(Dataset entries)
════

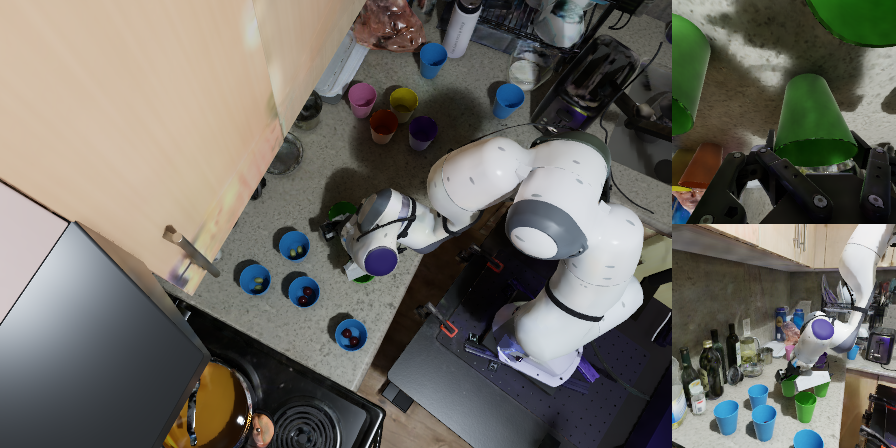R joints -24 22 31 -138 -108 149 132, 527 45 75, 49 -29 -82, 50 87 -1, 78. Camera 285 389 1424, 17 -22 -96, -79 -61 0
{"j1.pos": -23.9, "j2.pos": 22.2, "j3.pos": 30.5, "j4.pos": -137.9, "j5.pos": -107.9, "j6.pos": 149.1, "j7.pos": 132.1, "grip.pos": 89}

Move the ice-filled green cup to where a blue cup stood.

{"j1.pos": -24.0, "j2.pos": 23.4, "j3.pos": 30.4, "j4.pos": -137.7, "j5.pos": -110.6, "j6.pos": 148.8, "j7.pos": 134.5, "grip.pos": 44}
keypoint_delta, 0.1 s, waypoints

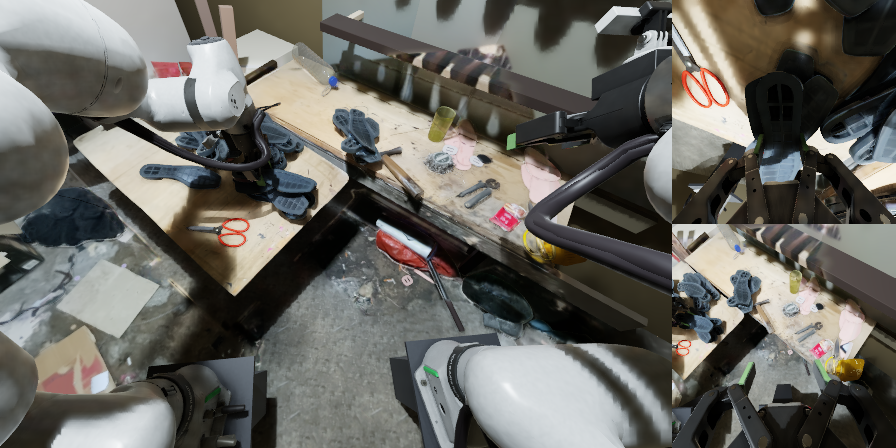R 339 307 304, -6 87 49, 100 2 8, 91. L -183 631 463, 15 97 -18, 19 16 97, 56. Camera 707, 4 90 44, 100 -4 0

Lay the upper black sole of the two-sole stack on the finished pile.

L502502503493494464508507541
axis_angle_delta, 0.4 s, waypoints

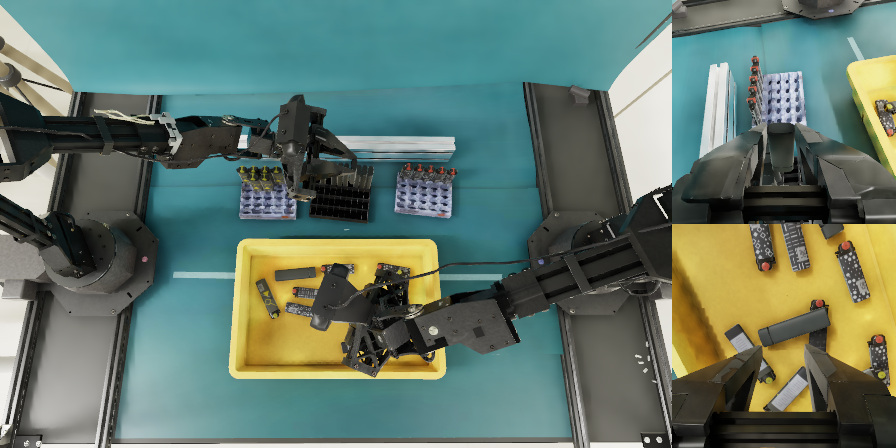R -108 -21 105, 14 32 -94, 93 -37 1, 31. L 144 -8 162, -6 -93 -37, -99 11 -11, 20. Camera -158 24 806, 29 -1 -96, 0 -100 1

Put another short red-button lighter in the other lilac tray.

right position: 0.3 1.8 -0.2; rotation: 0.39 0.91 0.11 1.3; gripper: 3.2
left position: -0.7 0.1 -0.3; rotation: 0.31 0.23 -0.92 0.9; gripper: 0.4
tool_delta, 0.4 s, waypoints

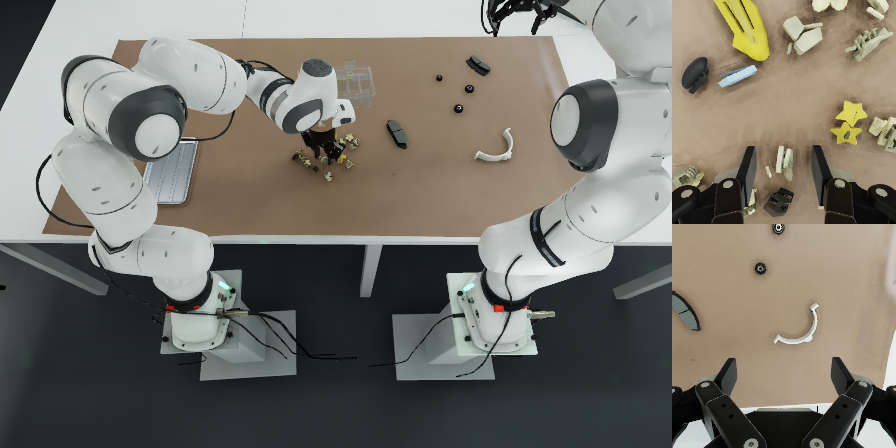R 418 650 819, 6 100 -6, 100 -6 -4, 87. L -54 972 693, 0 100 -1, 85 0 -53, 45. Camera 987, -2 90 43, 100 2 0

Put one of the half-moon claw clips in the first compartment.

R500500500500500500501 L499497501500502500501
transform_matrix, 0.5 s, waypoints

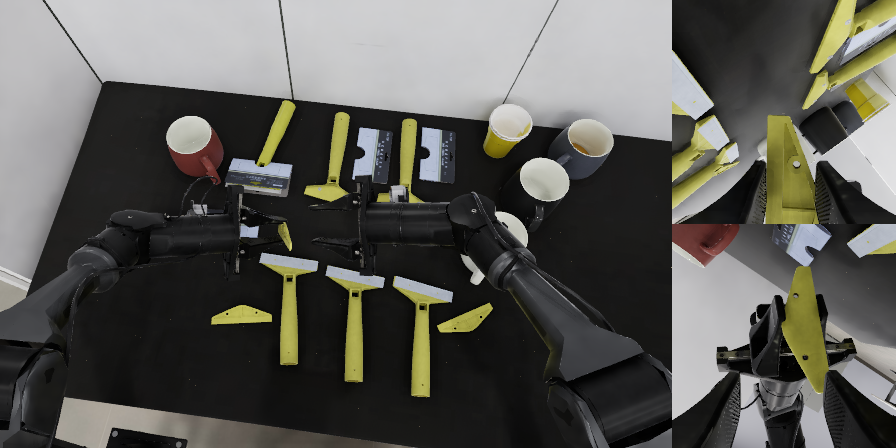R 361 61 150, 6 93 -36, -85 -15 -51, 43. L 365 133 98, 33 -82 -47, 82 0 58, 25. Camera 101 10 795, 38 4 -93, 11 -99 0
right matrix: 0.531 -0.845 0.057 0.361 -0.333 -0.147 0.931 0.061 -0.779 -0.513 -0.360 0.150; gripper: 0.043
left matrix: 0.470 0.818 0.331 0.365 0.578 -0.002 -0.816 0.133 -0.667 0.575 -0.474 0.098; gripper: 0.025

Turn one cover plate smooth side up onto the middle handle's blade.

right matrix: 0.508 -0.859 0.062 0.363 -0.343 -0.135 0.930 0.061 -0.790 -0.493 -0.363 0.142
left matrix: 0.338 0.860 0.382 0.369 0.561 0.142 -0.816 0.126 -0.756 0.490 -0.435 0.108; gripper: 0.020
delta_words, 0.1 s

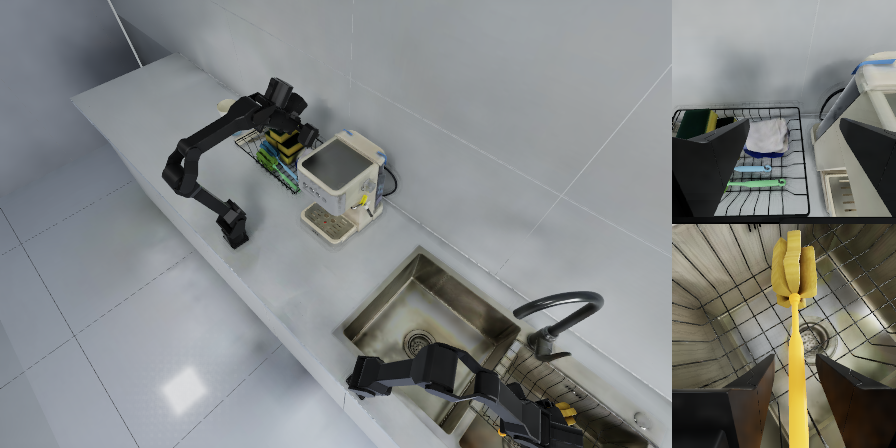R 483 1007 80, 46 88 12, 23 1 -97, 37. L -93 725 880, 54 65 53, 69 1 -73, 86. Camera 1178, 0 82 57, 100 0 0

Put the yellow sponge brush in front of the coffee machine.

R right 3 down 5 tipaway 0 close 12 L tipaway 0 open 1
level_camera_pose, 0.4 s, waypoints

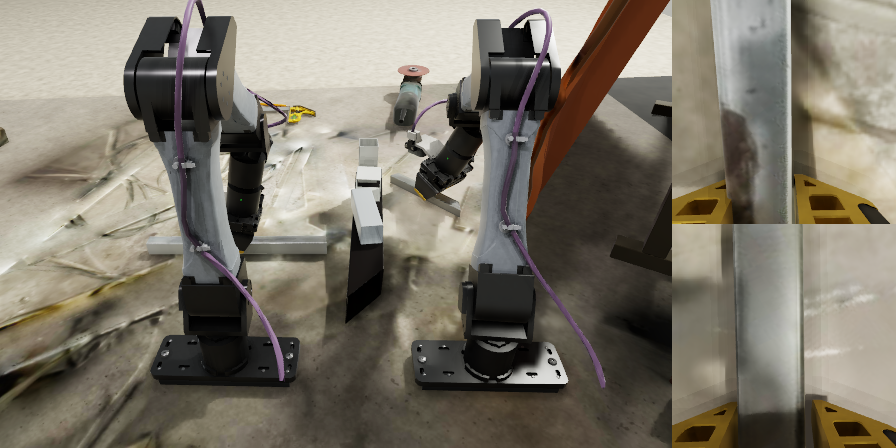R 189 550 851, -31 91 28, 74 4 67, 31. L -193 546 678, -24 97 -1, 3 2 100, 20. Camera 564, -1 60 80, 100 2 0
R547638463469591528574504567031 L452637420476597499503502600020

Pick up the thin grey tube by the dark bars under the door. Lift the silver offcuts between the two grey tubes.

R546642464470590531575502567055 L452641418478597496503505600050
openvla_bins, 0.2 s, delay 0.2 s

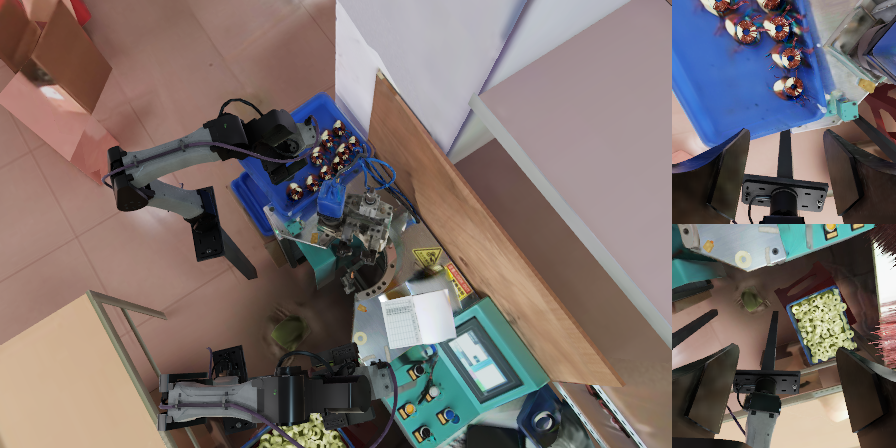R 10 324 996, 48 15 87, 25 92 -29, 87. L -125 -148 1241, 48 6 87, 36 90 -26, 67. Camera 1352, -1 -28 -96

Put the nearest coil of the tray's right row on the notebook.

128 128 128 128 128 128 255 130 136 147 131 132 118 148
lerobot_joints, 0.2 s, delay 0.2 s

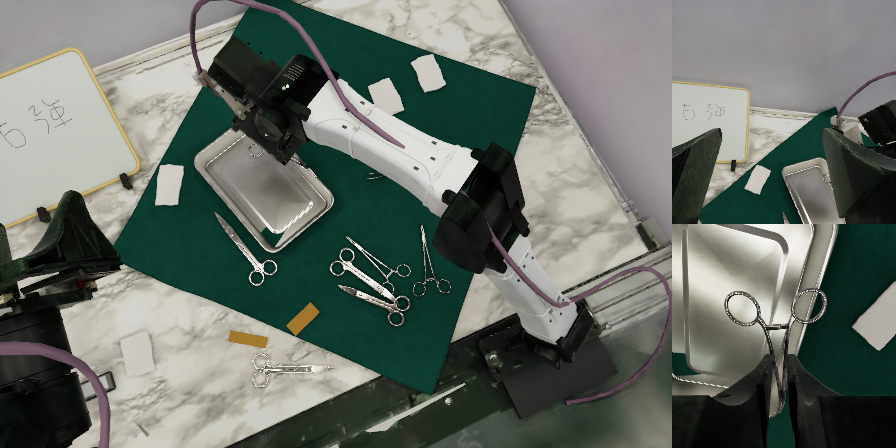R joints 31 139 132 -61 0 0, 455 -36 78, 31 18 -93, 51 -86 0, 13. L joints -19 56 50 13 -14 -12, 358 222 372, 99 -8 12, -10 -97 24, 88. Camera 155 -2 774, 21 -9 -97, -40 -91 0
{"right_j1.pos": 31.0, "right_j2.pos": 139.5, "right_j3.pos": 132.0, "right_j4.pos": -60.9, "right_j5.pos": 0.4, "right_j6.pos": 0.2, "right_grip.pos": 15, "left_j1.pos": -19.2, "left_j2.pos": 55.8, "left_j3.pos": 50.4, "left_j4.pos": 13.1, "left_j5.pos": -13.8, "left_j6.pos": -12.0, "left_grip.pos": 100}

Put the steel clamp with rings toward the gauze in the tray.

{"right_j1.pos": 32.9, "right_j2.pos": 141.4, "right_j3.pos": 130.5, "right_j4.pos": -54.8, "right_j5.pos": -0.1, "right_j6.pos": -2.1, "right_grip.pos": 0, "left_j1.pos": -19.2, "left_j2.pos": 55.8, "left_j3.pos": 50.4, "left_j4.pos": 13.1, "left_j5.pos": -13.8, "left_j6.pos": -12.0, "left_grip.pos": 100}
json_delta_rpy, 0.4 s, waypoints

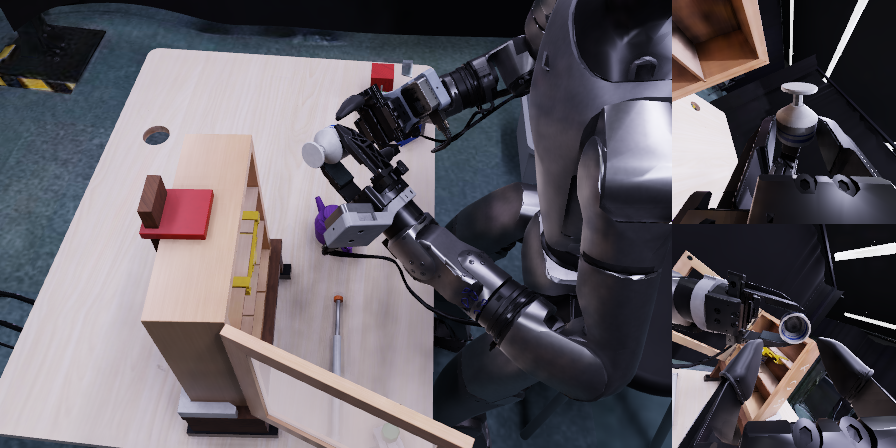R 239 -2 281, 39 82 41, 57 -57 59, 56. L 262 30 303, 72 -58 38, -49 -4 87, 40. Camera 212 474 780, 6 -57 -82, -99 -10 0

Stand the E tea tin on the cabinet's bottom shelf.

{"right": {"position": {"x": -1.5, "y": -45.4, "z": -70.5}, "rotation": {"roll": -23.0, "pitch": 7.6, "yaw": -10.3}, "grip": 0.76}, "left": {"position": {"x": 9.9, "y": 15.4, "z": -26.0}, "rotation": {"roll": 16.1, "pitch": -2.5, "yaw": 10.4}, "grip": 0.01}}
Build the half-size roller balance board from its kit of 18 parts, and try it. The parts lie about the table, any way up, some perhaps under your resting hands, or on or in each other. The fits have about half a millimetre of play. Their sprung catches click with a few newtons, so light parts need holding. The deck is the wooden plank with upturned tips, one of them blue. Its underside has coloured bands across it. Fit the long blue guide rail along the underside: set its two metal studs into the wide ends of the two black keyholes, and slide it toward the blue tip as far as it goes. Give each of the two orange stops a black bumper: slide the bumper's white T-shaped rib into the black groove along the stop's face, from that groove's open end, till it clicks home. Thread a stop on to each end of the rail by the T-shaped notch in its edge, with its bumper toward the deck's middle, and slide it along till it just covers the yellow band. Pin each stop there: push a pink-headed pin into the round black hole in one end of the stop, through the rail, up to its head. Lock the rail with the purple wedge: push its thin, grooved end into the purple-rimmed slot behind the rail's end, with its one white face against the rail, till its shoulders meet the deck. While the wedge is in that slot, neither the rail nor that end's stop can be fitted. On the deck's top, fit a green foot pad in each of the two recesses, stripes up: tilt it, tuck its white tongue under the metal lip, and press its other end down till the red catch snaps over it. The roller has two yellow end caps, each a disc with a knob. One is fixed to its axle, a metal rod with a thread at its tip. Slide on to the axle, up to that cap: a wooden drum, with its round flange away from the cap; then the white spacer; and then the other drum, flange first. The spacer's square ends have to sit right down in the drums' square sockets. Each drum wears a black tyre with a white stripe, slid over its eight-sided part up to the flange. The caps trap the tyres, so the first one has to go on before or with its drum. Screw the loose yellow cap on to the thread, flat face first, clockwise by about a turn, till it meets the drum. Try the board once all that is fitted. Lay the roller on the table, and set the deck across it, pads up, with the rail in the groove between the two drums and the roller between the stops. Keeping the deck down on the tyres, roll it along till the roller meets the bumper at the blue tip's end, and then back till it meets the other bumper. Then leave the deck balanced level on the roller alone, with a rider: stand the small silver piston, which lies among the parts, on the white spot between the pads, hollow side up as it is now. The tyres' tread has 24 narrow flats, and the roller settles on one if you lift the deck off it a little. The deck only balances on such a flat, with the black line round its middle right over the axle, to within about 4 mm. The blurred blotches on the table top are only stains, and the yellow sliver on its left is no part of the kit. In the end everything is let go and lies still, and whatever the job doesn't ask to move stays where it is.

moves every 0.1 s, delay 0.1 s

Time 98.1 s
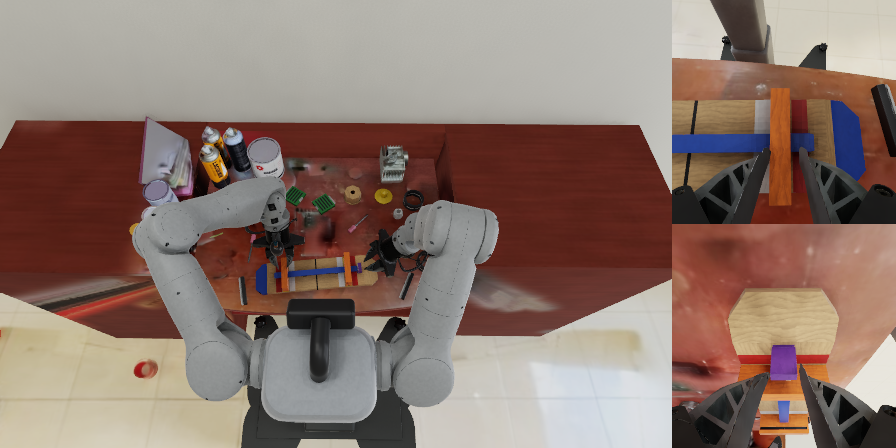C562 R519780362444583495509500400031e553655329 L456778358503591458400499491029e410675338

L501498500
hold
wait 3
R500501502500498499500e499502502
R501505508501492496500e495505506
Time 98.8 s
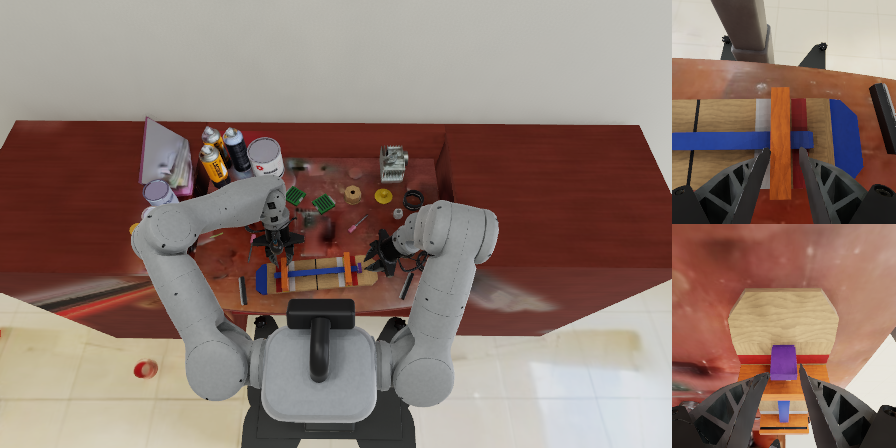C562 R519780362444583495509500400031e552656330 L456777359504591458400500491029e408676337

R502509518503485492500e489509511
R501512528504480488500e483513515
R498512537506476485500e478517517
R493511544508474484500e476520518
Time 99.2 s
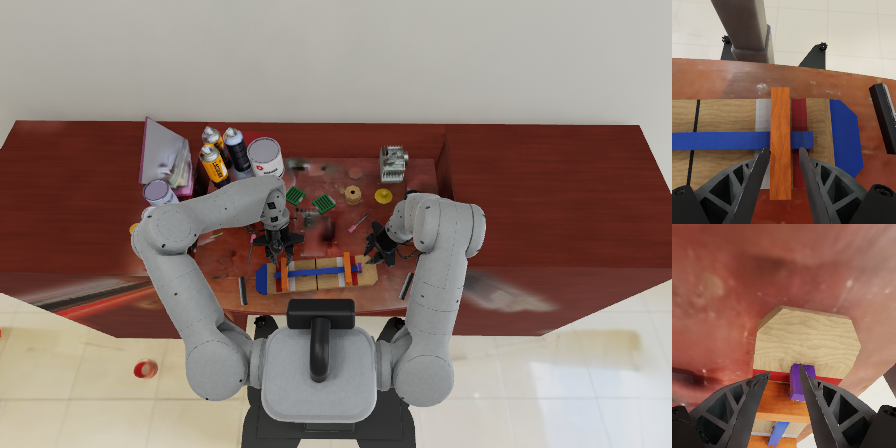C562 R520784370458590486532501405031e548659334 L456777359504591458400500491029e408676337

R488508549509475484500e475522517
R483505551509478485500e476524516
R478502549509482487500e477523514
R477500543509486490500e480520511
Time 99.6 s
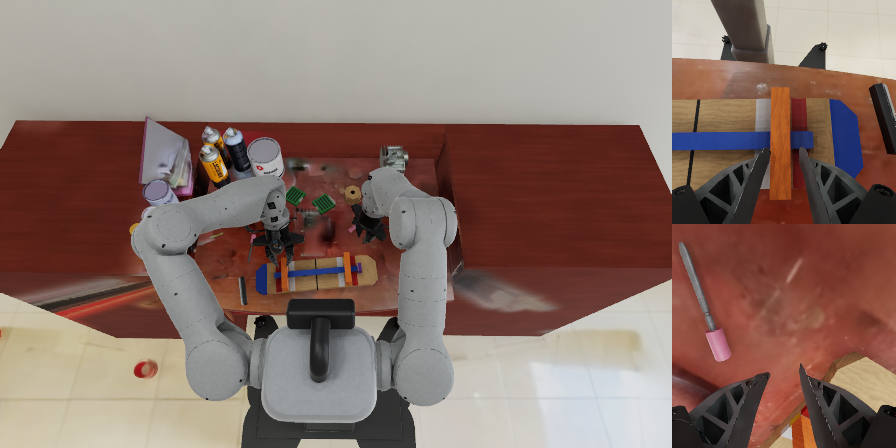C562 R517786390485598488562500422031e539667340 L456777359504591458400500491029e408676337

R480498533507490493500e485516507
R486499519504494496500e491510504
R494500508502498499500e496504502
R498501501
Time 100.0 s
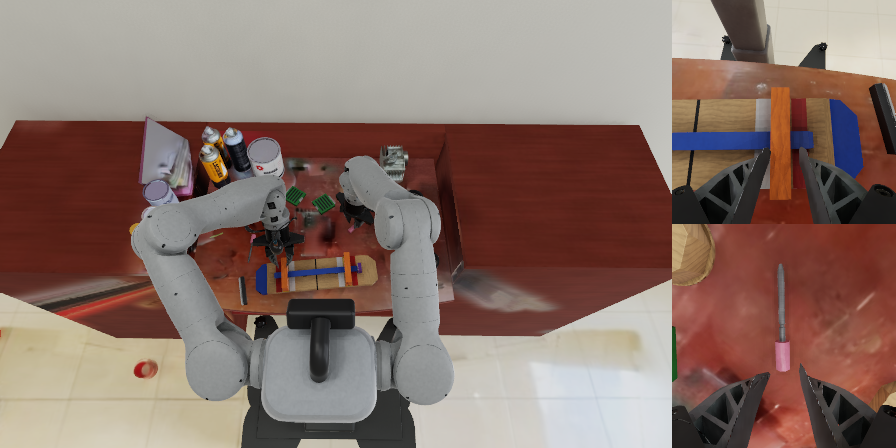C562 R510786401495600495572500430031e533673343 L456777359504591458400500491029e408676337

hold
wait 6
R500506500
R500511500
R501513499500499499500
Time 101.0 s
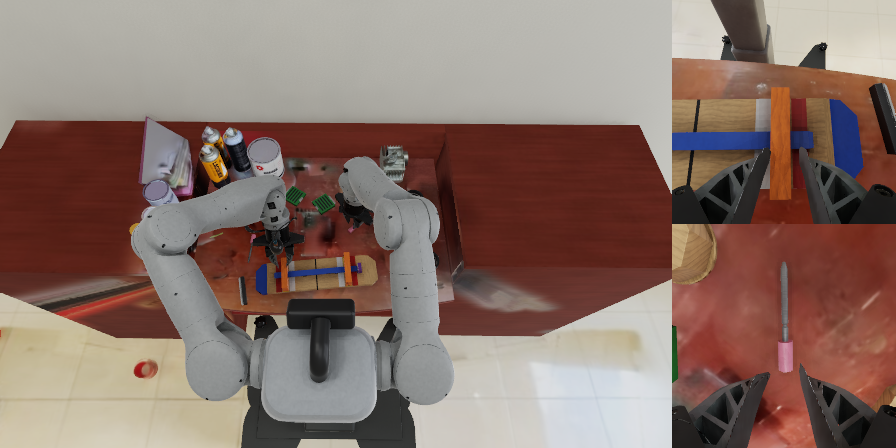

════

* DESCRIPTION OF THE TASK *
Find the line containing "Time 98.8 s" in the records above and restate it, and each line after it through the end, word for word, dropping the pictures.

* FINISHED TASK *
Time 98.8 s
C562 R519780362444583495509500400031e552656330 L456777359504591458400500491029e408676337

R502509518503485492500e489509511
R501512528504480488500e483513515
R498512537506476485500e478517517
R493511544508474484500e476520518
Time 99.2 s
C562 R520784370458590486532501405031e548659334 L456777359504591458400500491029e408676337

R488508549509475484500e475522517
R483505551509478485500e476524516
R478502549509482487500e477523514
R477500543509486490500e480520511
Time 99.6 s
C562 R517786390485598488562500422031e539667340 L456777359504591458400500491029e408676337

R480498533507490493500e485516507
R486499519504494496500e491510504
R494500508502498499500e496504502
R498501501
Time 100.0 s
C562 R510786401495600495572500430031e533673343 L456777359504591458400500491029e408676337

hold
wait 6
R500506500
R500511500
R501513499500499499500
Time 101.0 s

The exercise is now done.